In your question, you state that aerodynamic resistance is basically how much the roughness of the surface slows air movement down. This statement is not correct, and it seems to stem from the misinterpretation of context.

A monograph by De Groot (1963) also shows that molecular transfer processes have the general form analogous to the electric circuit shown by @Deditos' answer:

$$ Flux = \dfrac{Force}{Resistance} $$

This is also true for air-sea and other general fluid-fluid interfaces. Flux is the transfer of a quantity (say, momentum, enthalpy, mass, etc.) through the interface and the associated boundary layers (say, air, water, canopy, soil, etc.). In the electric circuit analogy, force has the character of potential gradient and resistance has that of the inverse conductivity. The important point to be made here is that resistance is not resistance of interface to the aerodynamic flow - what we would intuitively imagine as friction or stress. It is in fact, resistance of the interface to the forcing. In case of momentum, this means that given equal forcing, higher resistance yields lower flux. Thus, lower resistance translates to rougher surface. This is why forest has lower resistance values than grass or open ocean.

Example: Given equal forcing, rougher surface results in higher stress compared to smoother surface. It can be said that the rougher surface is "more permitting", or "less resistant" of momentum flux.

In the electric circuit analogy, Flux, Force and Resistance are symbolic, conceptual entities. Force is not necessarily in $\rm N$, and may be a temperature or humidity gradient like it is given on slide 16 in the presentation you linked. Resistance may thus take different formulations.

Note that nowadays, in both modeling and theory, we often use exchange coefficients to characterize momentum $(C_{D})$ and enthalpy $(C_H$, $C_E)$ fluxes through the interface, which act as conductivity and not resistance. For example, in case of momentum:

$$ \boldsymbol{\tau} = \rho C_{D}|\mathbf{U}|\mathbf{U} $$

where $\boldsymbol{\tau}$ $(\mathrm{N/m^{2}})$ is vertical flux of horizontal momentum (wind stress), $\rho$ $(\mathrm{kg/m^{3}})$ is air density and $\mathbf{U}$ $(\mathrm{m/s})$ is wind vector at some reference height above the surface. $C_{D}$ (non-dimensional) has different values depending on the surface properties.

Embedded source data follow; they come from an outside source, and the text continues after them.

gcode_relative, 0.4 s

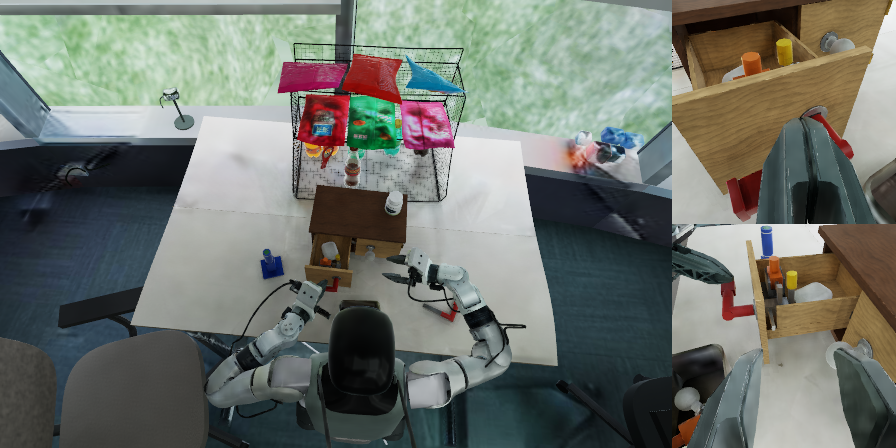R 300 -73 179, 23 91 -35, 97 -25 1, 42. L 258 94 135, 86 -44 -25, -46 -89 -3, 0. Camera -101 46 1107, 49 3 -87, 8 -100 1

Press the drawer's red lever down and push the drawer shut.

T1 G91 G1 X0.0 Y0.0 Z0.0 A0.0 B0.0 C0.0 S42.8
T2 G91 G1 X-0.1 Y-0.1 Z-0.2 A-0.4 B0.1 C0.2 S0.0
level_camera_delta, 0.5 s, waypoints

In that particular presentation that you linked in your question, it is not clear to me why resistance $r_a$ has units of $\mathrm{s\ m^{-1}}$. For sensible and latent heat flux $\mathrm{ (W / m^2) }$ formulations on slide 16, the units don't quite work out, but it is possible that the equations shown were more illustrative than exact. Because bulk flux formulae are most often based on theoretical, empirical and dimensional grounds, $r_{a}$ can be defined in various dimensions (units) depending on the bulk flux formulation.

Reference:

De Groot, S. R. Thermodynamics of Irreversible Processes. North Holland Publishing Co., 1963.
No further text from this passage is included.